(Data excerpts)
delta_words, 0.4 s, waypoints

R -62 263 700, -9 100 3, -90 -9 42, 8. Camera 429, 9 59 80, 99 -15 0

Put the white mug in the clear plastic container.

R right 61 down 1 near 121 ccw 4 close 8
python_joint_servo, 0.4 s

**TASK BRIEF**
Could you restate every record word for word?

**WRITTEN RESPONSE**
delta_words, 0.4 s, waypoints

R -62 263 700, -9 100 3, -90 -9 42, 8. Camera 429, 9 59 80, 99 -15 0

Put the white mug in the clear plastic container.

R right 61 down 1 near 121 ccw 4 close 8
python_joint_servo, 0.4 s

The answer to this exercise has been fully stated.